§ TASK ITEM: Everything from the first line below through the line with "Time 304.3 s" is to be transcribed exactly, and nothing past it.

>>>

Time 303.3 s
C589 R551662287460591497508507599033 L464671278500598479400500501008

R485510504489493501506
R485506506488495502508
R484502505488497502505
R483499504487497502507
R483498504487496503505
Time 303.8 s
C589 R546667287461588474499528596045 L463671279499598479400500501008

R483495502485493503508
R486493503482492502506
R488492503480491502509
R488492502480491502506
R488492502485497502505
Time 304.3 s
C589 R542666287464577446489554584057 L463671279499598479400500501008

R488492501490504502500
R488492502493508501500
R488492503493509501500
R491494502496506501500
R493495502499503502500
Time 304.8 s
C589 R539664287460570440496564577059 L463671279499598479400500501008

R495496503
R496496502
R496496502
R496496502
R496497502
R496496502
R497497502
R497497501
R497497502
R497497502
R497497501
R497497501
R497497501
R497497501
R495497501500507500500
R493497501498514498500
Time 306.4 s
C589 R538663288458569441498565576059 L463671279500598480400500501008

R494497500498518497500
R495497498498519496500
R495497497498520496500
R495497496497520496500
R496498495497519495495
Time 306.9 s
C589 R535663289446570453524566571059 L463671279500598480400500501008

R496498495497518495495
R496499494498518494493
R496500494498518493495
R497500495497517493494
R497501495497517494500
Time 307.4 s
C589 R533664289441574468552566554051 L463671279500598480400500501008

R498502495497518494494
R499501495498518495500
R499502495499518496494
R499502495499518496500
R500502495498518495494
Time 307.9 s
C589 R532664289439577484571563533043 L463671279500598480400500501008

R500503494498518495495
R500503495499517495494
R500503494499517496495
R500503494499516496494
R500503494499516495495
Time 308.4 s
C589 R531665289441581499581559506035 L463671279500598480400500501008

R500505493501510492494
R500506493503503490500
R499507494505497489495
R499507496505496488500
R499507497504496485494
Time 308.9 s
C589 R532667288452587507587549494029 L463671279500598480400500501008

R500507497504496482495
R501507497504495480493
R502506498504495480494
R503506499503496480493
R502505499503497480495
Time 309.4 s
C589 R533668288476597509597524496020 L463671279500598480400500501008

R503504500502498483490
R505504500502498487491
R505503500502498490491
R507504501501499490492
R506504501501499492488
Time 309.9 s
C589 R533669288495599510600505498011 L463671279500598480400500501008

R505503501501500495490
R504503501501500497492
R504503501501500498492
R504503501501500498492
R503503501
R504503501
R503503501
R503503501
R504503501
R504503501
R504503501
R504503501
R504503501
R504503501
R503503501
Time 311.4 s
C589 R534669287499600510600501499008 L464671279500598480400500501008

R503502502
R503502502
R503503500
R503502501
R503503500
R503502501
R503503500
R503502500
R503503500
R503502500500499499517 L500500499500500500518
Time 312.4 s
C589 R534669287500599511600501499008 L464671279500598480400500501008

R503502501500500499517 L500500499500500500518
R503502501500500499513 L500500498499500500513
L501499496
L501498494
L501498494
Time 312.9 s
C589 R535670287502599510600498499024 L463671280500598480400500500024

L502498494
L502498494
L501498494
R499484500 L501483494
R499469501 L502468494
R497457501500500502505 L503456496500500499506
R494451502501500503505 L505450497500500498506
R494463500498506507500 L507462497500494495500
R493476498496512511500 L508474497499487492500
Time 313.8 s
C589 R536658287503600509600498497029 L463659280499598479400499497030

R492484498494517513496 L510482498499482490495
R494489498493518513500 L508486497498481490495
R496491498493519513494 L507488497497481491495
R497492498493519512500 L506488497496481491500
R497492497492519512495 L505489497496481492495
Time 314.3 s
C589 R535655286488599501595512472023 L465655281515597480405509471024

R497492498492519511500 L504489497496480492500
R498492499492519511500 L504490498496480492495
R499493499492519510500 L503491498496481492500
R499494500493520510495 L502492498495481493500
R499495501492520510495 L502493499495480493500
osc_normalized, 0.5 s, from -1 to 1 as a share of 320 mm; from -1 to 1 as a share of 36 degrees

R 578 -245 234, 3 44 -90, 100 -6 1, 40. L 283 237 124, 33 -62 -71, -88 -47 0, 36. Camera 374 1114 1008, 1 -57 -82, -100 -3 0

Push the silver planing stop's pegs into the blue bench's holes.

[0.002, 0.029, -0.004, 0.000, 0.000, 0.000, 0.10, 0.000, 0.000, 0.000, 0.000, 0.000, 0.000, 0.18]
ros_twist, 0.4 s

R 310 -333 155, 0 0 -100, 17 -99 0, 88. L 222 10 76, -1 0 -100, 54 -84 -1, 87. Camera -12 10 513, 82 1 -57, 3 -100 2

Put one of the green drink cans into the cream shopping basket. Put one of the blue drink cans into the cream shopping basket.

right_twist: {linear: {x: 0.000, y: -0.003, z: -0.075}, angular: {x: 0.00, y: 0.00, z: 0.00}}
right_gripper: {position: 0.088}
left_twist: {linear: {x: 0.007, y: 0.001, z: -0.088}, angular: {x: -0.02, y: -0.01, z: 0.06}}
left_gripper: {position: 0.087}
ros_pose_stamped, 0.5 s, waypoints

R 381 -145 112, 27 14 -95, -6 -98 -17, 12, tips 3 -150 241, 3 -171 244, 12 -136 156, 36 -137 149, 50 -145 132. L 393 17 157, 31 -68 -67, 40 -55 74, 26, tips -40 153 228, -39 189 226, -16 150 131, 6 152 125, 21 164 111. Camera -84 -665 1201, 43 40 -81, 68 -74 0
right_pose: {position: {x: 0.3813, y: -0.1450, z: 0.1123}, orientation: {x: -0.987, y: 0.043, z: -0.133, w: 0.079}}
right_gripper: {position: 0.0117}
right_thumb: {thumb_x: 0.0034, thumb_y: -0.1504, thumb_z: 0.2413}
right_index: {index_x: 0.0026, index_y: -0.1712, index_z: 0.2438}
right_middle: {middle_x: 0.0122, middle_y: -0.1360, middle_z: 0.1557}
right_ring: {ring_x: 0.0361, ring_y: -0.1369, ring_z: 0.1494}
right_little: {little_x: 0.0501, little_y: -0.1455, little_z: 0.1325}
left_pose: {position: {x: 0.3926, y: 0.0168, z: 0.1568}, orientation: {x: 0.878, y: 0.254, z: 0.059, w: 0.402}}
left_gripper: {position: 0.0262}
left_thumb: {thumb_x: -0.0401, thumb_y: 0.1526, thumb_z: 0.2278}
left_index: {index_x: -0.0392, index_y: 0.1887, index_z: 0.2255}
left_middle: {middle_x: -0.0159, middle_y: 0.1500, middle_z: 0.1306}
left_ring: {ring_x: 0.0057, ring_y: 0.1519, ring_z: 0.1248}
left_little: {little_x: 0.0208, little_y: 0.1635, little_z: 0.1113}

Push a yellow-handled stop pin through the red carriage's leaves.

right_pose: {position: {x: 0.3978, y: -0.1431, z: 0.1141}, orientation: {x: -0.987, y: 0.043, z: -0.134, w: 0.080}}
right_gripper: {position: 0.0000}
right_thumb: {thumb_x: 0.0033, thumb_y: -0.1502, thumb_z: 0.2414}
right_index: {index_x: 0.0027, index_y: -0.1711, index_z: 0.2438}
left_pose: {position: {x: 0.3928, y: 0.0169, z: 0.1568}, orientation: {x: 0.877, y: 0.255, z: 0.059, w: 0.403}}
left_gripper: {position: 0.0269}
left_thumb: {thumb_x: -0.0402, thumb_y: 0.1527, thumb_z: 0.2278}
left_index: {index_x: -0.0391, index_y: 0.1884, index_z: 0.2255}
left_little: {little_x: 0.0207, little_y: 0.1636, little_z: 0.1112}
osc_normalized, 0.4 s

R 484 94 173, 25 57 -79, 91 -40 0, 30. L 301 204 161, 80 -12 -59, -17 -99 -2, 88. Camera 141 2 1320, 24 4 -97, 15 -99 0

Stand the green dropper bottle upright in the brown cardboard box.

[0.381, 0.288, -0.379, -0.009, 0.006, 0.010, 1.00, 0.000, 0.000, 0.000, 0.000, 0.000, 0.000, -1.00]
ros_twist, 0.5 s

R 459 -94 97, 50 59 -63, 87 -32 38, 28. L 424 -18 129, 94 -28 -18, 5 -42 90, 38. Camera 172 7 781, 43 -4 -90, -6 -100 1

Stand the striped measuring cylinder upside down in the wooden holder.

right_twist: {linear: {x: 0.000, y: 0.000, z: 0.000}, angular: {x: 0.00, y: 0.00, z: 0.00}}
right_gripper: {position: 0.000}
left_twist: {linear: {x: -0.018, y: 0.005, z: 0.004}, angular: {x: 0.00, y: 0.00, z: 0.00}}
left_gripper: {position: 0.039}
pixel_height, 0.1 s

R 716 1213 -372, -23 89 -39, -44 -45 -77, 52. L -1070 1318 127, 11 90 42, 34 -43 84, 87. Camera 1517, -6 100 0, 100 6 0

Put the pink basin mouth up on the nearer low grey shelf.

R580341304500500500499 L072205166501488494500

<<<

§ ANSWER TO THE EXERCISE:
Time 303.3 s
C589 R551662287460591497508507599033 L464671278500598479400500501008

R485510504489493501506
R485506506488495502508
R484502505488497502505
R483499504487497502507
R483498504487496503505
Time 303.8 s
C589 R546667287461588474499528596045 L463671279499598479400500501008

R483495502485493503508
R486493503482492502506
R488492503480491502509
R488492502480491502506
R488492502485497502505
Time 304.3 s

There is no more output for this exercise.